Paving the Way for New Discoveries and New Ideas
We develop high-throughput & interdisciplinary technologies that can measure, perturb, predict, or interpret cellular and genomic features. Traditionally, biology has been grounded in iterations of observation, individual perturbation, and measurement. The efficiency and scalability are limiting our ability to address many fundamental questions.
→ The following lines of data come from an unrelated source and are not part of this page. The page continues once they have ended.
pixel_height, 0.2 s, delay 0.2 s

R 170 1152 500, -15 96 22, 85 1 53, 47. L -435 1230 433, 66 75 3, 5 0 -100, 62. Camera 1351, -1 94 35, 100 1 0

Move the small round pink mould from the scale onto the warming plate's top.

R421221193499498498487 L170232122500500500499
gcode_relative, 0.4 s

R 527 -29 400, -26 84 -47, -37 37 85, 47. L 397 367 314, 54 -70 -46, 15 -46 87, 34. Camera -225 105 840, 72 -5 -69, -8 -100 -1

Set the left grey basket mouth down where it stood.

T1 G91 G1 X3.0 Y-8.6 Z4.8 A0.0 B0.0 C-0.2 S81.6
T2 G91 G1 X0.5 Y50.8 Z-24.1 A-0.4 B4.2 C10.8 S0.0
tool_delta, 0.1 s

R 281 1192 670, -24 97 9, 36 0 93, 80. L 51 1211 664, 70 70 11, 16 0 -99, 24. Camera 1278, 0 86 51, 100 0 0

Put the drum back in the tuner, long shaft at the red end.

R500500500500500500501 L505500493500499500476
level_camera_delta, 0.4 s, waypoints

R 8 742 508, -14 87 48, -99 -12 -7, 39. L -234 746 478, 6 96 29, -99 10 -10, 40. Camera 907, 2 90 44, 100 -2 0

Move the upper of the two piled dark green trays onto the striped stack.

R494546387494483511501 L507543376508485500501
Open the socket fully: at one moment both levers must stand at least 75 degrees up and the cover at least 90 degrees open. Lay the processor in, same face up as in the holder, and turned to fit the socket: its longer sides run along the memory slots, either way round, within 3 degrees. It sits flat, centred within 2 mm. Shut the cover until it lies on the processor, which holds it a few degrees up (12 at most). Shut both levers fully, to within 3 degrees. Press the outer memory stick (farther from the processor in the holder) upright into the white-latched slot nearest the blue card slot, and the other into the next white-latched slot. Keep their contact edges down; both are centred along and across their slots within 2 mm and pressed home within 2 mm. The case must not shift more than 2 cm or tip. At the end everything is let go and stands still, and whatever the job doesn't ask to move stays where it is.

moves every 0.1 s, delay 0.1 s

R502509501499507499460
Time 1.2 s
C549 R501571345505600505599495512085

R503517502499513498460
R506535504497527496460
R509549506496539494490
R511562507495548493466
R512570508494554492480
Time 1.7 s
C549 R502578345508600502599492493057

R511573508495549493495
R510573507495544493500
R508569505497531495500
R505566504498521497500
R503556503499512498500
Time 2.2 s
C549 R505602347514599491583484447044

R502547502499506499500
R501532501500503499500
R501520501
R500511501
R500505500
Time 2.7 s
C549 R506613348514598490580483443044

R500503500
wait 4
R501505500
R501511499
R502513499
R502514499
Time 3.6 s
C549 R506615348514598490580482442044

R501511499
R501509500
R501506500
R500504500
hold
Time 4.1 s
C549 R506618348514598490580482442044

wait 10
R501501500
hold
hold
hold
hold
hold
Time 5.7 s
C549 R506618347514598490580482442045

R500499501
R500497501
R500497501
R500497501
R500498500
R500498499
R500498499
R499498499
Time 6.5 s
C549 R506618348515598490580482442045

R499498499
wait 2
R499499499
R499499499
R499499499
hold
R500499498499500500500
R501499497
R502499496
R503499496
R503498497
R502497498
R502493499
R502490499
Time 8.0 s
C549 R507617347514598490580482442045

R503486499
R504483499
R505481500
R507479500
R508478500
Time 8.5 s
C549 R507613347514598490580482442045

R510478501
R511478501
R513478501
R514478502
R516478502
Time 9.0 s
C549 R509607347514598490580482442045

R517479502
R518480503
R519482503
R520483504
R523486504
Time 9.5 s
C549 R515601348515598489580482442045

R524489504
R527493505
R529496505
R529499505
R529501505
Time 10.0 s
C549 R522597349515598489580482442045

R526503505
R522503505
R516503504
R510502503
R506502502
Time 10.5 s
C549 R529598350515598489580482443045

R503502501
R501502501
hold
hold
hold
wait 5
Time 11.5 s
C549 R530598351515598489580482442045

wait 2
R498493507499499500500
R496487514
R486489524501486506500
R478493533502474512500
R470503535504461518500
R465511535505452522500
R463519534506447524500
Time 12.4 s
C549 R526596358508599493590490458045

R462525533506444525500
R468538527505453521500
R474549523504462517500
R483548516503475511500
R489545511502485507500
We are developing and applying biologically grounded predictive genomics AI technologies as well as high-throughput experimental techniques to address these challenges, aiming to accelerate discoveries in fundamental biology.
For decades, forward and reverse genetic screens have been central in functional studies of genes and beyond. Forward genetic screening starts with phenotypes and aims to determine the genetic basis responsible for a given phenotype, while reverse genetic screening starts from known genes – or more broadly, DNA sequences – and assays the effect of each gene upon perturbation. However, traditional genetic screening typically requires a large-scale setup and is strongly limited by the available resources and experimental feasibility.
We recently proposed and developed the in silico screen research framework as a next-generation approach to genetic discoveries. This in silico screen framework relies on advanced machine learning / artificial intelligence models that are grounded in solid biological principles and achieve accurate prediction performance across varied biological contexts. Similar to the experimental genetic screen, the in silico screen framework interrogates the effect of perturbations through accurate prediction in an ultra-high-throughput scenario. We recently developed C.Origami (Nature Biotech, 2023) and Chromnitron (BioRxiv, 2025), both biologically informed deep neural networks that predict cis- and trans-regulatory mechanisms of gene expression in unseen cell types. Coupling these models with the in silico screen framework, we discovered unknown key factors that regulate genome organization and cell fate transitions. We continue developing biologically grounded predictive genomics AI technologies and high-throughput in silico genetic screen platforms to enable more fundamental discoveries in genome sciences.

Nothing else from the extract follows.